The economist’s argument is flawed in that it fails to consider the possibility that
(A) one’s level of confidence in one’s own economic situation affects how one perceives reports about the overall state of the economy
(B) news reports about the state of the economy are not always accurate
(C) people who pay no attention to economic reports in the media always judge accurately whether their own economic situation is likely to deteriorate or improve
(D) people who have little confidence in the overall economy generally take a pessimistic view concerning their own immediate economic situations
(E) an economic slowdown usually has a greater impact on the economic situations of individuals if it takes people by surprise than if people are forewarned

Hi VeritasKarishma GMATNinja, I fail to understand why D is the correct answer, below is my analysis of the argument. Please let me know what am I missing here.
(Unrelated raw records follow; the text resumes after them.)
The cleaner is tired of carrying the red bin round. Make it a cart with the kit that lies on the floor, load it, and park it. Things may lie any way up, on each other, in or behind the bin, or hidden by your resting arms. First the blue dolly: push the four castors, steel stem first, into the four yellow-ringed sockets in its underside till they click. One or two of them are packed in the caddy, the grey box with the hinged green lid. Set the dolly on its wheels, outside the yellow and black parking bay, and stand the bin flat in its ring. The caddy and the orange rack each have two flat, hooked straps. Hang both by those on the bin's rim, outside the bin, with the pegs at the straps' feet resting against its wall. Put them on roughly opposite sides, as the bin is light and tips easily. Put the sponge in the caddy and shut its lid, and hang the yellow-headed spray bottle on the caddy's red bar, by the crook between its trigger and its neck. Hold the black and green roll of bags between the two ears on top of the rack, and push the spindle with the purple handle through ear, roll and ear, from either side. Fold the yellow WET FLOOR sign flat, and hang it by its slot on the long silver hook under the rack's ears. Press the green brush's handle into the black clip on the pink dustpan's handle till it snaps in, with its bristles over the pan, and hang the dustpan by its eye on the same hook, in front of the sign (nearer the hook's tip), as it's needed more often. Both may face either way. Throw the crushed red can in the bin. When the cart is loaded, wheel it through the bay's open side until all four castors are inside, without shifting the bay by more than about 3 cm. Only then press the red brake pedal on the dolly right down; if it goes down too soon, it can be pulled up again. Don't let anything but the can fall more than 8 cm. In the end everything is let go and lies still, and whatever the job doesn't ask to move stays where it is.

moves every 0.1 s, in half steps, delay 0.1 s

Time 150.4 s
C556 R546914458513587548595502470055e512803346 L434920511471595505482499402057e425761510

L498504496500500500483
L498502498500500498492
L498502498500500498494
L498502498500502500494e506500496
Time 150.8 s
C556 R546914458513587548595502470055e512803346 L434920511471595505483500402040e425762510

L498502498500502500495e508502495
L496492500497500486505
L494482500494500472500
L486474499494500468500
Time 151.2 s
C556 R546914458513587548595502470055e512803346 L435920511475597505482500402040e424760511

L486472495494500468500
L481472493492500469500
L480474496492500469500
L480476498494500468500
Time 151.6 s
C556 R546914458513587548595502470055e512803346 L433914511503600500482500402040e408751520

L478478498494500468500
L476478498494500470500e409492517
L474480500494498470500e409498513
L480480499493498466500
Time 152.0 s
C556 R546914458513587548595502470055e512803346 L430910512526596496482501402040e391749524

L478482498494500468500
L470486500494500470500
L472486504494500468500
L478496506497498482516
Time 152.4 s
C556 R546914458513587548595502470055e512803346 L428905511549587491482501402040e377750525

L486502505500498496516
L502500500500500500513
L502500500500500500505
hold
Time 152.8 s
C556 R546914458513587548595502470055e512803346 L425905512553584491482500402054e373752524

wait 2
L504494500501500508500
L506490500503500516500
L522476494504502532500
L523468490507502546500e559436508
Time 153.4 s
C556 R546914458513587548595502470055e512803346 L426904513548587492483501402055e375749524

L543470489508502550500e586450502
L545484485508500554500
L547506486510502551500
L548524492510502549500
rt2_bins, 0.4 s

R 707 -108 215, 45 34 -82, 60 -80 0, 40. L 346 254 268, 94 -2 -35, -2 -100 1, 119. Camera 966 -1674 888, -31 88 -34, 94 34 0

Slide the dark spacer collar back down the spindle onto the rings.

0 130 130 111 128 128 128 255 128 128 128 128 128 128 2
Media critics contend that negative news report influences people confidence -> leading to low spending by consumer -> Slow Economy
Economist says spending trends correlate very closely with people’s confidence in their own immediate economic situations -> Not affected by negative reports

We need to find a flaw in Economist's argument, now option D as per me supports Economist's argument, here is how

Quote:
people who have little confidence in the overall economy generally take a pessimistic view concerning their own immediate economic situations

If people who have little confidence generally take a pessimistic view of their situation, then how do we know that they are impacted by negative news, it could be the case that their opinion does not change at all. I mean they already think things are bad, so doesn't it imply that negative news does not have any impact on these folks? and thus this option instead supports Economist's argument, that spending is correlated with people's confidence?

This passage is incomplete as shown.